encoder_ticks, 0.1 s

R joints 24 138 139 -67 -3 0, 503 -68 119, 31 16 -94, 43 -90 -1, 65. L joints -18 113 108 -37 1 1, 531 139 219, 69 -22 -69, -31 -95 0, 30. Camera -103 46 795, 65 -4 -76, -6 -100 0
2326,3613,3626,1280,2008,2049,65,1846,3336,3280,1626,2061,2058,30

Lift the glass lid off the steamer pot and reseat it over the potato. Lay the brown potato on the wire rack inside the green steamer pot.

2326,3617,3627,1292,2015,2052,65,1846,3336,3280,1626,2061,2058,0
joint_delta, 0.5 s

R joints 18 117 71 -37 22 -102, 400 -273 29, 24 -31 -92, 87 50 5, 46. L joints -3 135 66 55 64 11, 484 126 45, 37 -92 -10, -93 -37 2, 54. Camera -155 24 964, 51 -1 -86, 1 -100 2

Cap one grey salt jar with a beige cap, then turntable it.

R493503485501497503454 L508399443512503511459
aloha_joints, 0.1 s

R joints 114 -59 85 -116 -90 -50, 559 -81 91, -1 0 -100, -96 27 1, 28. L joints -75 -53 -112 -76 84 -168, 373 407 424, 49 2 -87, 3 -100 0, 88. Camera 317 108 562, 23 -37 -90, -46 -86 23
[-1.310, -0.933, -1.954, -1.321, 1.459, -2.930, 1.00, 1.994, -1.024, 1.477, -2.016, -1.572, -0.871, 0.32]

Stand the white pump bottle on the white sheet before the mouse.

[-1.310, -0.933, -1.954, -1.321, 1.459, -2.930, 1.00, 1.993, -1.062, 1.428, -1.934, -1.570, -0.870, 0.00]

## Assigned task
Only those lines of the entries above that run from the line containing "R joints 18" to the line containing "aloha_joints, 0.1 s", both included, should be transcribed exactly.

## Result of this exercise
R joints 18 117 71 -37 22 -102, 400 -273 29, 24 -31 -92, 87 50 5, 46. L joints -3 135 66 55 64 11, 484 126 45, 37 -92 -10, -93 -37 2, 54. Camera -155 24 964, 51 -1 -86, 1 -100 2

Cap one grey salt jar with a beige cap, then turntable it.

R493503485501497503454 L508399443512503511459
aloha_joints, 0.1 s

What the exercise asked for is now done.